November 20, 2025 at 10:50 PM
But... I don't actually WANT to do that most of the time, because quite often I'd want to test the fix individually on my own machine before I even put it to review, just to be certain that I actually did get the entire fix and it doesn't break something else.
November 20, 2025 at 10:44 PM
But... that sounds pretty similar to the workflow I described, though? IME it takes less than a minute to move some files into a CL, press the shelve button, then maybe like a minute at most given the size of most of my CLs to do the diff part.
November 20, 2025 at 10:44 PM
"An hour or two of busy work" seems incongruous with my experience doing this kind of thing. What have you seen take that long?
November 20, 2025 at 10:42 PM
What does the git-based workflow for this that saves significant time over what I described look like?

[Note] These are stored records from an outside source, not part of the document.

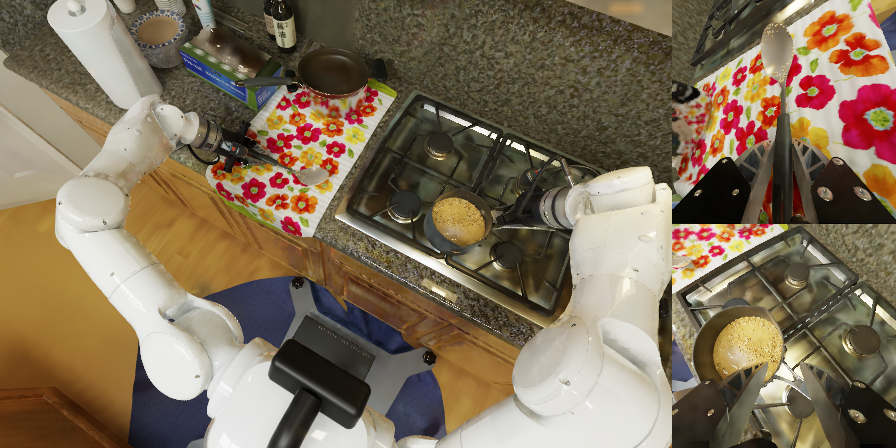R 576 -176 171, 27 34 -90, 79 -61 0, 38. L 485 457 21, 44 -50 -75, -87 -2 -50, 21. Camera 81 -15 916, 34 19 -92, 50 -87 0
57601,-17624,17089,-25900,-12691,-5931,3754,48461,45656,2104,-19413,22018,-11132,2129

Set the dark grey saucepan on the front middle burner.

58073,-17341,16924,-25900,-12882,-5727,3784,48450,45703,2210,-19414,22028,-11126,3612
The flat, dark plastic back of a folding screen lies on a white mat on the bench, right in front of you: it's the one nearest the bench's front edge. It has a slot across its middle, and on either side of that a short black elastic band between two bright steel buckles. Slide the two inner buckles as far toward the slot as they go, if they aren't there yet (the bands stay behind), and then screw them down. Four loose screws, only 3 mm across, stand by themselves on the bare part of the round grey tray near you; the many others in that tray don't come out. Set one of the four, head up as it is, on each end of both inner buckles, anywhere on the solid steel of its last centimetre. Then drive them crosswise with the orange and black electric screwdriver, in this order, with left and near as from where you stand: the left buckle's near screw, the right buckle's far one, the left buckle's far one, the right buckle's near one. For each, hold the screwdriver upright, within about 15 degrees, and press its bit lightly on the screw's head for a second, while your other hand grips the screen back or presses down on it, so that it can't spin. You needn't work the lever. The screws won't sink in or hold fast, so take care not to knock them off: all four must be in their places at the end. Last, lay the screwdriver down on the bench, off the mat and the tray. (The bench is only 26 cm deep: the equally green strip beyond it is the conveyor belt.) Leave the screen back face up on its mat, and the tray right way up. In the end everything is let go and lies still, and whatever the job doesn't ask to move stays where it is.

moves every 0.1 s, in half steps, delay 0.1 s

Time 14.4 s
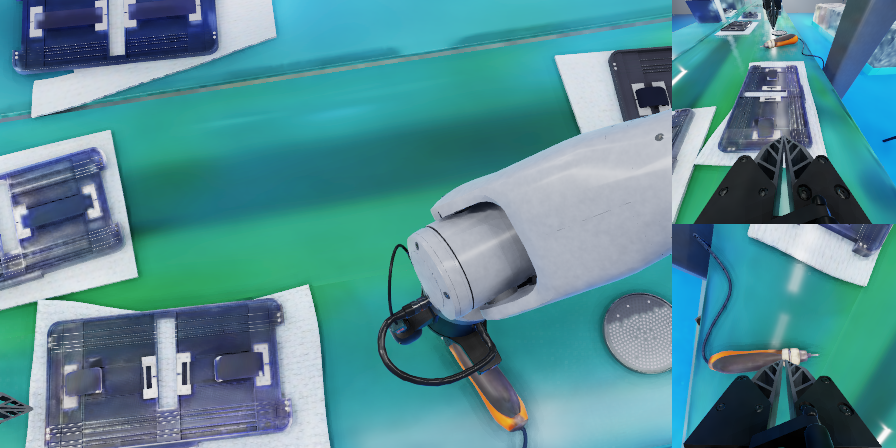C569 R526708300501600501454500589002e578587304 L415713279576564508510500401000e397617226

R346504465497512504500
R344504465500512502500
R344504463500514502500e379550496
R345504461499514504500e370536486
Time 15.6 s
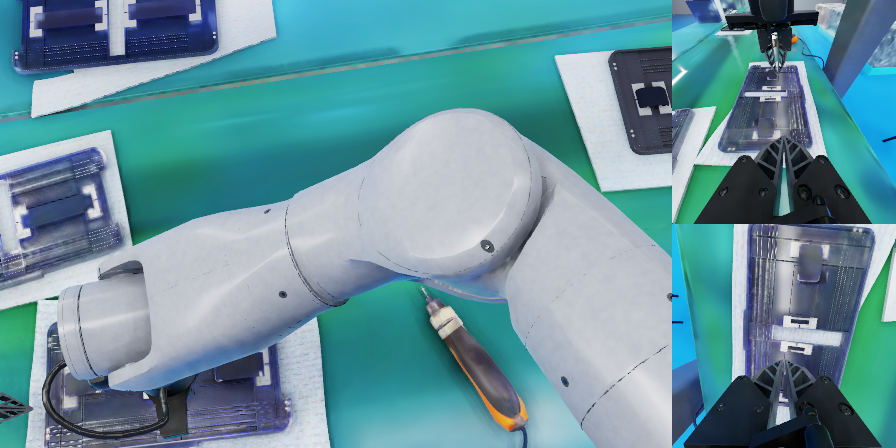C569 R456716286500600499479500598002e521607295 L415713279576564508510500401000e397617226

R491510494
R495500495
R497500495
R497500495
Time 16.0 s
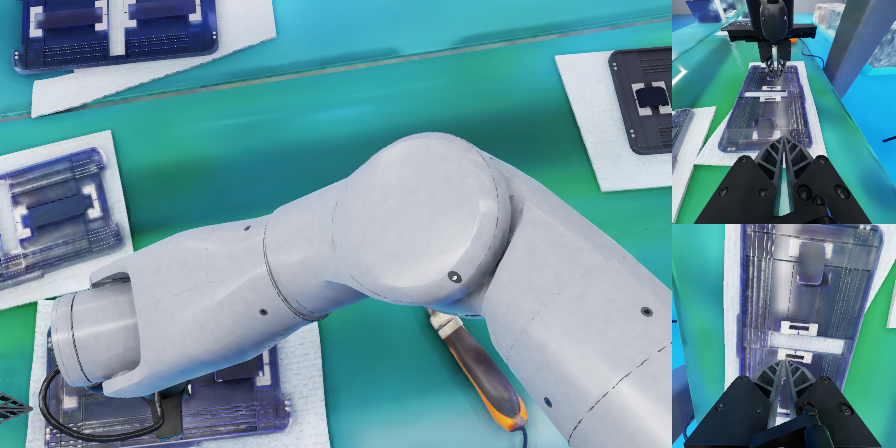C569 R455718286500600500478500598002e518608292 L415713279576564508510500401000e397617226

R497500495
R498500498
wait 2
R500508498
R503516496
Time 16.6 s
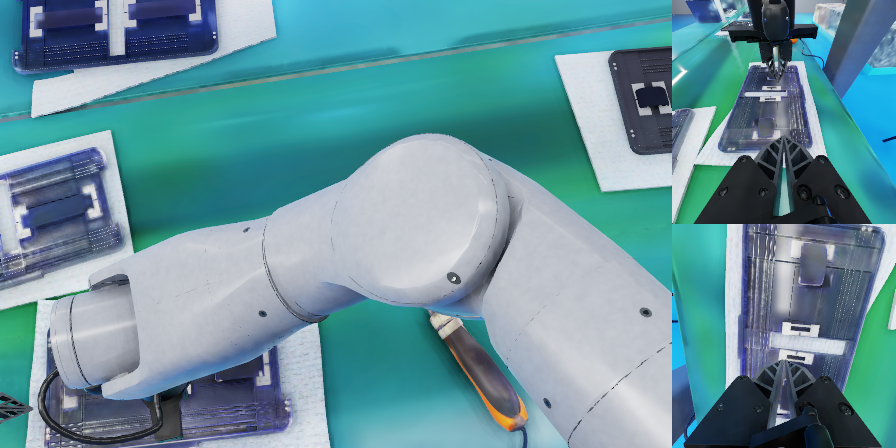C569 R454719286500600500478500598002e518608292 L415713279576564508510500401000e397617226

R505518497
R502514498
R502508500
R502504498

November 20, 2025 at 10:31 PM
And I've seen plenty of people do the wrong thing in git-based projects, too. If someone doesn't have the discipline to separate bugfixes and features and refactorings with one VCS, I would be pretty surprised if a small workflow improvements got them doing things properly.
November 20, 2025 at 10:30 PM
I don't follow how using git would solve those things. You still need to split the change off somehow and I wouldn't feel comfortable merging it unless I tested it individually, so the new feature work would still have to be stashed and unstashed and merged with the fix somehow, wouldn't it?
November 20, 2025 at 10:16 PM
If I get feedback that I need to address on the 10% fix, it's similar to the pre-submit flow. Shelve new feature, unshelve 10% fix, apply feedback, send to CR/CI, shelve fix again, unshelve new feature, use p4diff to merge updated fixes into the new CL. Again, not time-consuming enough to bother me.
November 20, 2025 at 10:08 PM
Unshelve new feature, back to working on that. When the 10% fix is ready to submit, shelve new feature, unshelve fix, submit, unshelve new feature, sync just the fix's file, merge, and I'm back at work on just the new feature. I'm sure git is faster but I don't find this onerous enough to switch.
November 20, 2025 at 10:07 PM
I use pretty much the workflow you outlined earlier. Shelve current work, check out just that file, use p4diff to diff my shelved (new feature) file, "merge" just the 10% fix lines over to my checked out file, put that file in its own changelist, shelve the file and send it to code review and CI.
November 20, 2025 at 10:04 PM
Or rather, never seen it done in a way that I thought solved more problems than it created. The potential for code and content getting out of sync seems even higher than in regular P4 usage, and it's already a thing there.
November 20, 2025 at 9:50 PM
And it just so happens that the new feature touches the file where the 10% fix needs to happen? I run into that case quite often
November 20, 2025 at 9:49 PM
IME, there's no such thing as "a one time cost..." But if you say people make it work, I believe you. I've just never seen it done.
November 20, 2025 at 9:47 PM
I'm not sure I follow. You're talking about a case where there's an existing (different) feature with a bug that crashes 10% of the time, that I have to fix before checking in my new feature because the new feature makes it crash 100% of the time instead?
November 20, 2025 at 9:43 PM
I'm just speaking from my own experience here that they were a net time saver. Maybe it helps that we didn't use them as "feature branches" per se but locked down "release branches," so there wasn't much divergence from the trunk branch?
November 20, 2025 at 9:41 PM
I don't remember how much time they lost making it work and maintaining it, but I'd bet they spent more time on that tooling than the rest of us - who just adapted our workflows to play nice with the tools we actually had, rather than the ones we wish we had - lost to *not* having the tooling.
November 20, 2025 at 9:39 PM
A few programmers I've worked with were so pro-git that they wrote their own tooling to let them use git while working on something and then submit their final commit as a P4 changelist. I was pretty skeptical of that, too.